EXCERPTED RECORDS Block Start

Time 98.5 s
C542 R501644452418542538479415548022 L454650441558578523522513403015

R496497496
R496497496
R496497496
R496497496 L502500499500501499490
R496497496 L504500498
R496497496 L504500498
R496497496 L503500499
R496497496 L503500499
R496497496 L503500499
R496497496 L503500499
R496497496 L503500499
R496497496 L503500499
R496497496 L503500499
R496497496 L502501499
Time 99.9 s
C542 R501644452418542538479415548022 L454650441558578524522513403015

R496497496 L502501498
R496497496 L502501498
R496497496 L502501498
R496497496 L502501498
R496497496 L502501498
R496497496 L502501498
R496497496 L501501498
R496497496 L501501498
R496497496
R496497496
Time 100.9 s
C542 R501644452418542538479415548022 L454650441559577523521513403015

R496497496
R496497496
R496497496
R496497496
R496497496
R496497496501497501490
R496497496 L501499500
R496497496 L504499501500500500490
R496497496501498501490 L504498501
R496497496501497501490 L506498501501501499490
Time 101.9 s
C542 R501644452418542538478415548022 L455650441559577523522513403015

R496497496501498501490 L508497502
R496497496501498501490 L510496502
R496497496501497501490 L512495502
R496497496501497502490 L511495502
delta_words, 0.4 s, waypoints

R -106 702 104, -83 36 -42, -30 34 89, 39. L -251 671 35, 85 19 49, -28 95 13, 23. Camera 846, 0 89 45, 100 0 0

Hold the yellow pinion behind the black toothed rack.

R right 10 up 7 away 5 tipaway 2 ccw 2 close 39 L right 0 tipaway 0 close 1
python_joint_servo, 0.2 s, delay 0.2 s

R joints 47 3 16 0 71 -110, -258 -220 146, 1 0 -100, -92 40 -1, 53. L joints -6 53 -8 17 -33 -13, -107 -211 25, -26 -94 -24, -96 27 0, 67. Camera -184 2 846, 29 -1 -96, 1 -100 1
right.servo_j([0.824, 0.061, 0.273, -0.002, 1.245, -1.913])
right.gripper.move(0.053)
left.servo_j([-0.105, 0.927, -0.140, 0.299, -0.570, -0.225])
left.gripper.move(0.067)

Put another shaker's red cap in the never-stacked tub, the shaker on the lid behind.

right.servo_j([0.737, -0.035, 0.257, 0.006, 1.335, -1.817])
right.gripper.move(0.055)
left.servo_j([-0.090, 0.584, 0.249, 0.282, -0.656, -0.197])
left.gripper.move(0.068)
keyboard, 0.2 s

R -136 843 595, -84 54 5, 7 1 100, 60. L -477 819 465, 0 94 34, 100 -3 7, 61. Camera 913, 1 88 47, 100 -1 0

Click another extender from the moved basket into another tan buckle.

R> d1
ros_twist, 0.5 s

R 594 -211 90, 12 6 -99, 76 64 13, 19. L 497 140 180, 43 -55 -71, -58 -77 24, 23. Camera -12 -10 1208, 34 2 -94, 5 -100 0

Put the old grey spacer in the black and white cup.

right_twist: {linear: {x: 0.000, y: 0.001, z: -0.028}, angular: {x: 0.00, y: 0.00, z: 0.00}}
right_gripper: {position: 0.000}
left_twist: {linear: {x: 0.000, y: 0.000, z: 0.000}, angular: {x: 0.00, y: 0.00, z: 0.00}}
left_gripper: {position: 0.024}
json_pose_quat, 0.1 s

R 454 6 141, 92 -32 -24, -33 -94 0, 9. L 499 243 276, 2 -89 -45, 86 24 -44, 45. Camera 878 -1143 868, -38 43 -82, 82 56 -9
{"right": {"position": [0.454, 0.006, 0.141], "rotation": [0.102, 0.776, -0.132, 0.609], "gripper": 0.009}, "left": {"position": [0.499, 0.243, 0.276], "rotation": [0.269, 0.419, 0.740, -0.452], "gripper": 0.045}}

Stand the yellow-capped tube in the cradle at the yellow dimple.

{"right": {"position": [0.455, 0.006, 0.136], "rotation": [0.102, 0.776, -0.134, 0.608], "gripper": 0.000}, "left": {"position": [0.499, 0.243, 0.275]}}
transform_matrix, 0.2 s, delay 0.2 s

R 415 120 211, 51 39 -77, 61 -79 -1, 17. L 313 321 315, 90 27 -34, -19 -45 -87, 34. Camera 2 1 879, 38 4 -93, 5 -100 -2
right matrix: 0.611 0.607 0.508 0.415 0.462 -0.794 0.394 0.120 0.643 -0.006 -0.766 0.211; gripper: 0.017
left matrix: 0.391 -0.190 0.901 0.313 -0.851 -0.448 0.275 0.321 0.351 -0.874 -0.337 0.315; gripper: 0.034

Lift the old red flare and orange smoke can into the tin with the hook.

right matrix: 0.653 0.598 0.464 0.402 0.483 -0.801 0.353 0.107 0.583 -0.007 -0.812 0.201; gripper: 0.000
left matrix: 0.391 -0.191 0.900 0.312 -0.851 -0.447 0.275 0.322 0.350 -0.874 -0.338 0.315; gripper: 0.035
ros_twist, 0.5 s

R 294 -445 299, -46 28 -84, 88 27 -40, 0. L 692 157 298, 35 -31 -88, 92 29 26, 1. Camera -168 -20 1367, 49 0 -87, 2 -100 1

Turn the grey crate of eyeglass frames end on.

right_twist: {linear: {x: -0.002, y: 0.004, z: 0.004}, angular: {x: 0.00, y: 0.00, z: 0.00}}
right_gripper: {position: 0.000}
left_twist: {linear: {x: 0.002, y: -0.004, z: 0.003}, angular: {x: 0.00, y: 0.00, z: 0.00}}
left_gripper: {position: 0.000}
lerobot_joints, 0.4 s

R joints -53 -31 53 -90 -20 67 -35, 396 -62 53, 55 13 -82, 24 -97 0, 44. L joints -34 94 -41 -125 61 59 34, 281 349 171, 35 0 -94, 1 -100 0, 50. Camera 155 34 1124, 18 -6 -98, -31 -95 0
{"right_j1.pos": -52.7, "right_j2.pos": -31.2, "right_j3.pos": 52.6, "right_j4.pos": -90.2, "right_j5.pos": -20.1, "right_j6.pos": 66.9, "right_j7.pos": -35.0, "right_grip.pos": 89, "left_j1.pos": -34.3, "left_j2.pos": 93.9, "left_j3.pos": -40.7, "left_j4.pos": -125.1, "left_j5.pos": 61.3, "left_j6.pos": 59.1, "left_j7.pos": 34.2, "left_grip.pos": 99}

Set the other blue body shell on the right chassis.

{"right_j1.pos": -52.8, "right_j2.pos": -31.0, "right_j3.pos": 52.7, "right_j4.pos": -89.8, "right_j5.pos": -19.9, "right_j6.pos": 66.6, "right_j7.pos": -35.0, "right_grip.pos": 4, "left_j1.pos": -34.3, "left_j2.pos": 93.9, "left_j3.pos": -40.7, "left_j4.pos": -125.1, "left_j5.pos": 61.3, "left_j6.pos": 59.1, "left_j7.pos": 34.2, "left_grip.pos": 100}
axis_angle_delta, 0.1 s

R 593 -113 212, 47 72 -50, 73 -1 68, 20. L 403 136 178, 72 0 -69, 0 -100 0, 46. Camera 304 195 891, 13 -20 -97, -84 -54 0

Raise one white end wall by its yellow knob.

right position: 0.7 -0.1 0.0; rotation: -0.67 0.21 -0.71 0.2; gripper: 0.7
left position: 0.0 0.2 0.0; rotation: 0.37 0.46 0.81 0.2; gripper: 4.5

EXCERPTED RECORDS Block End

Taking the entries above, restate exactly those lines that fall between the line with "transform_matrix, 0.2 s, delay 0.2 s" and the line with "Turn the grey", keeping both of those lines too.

transform_matrix, 0.2 s, delay 0.2 s

R 415 120 211, 51 39 -77, 61 -79 -1, 17. L 313 321 315, 90 27 -34, -19 -45 -87, 34. Camera 2 1 879, 38 4 -93, 5 -100 -2
right matrix: 0.611 0.607 0.508 0.415 0.462 -0.794 0.394 0.120 0.643 -0.006 -0.766 0.211; gripper: 0.017
left matrix: 0.391 -0.190 0.901 0.313 -0.851 -0.448 0.275 0.321 0.351 -0.874 -0.337 0.315; gripper: 0.034

Lift the old red flare and orange smoke can into the tin with the hook.

right matrix: 0.653 0.598 0.464 0.402 0.483 -0.801 0.353 0.107 0.583 -0.007 -0.812 0.201; gripper: 0.000
left matrix: 0.391 -0.191 0.900 0.312 -0.851 -0.447 0.275 0.322 0.350 -0.874 -0.338 0.315; gripper: 0.035
ros_twist, 0.5 s

R 294 -445 299, -46 28 -84, 88 27 -40, 0. L 692 157 298, 35 -31 -88, 92 29 26, 1. Camera -168 -20 1367, 49 0 -87, 2 -100 1

Turn the grey crate of eyeglass frames end on.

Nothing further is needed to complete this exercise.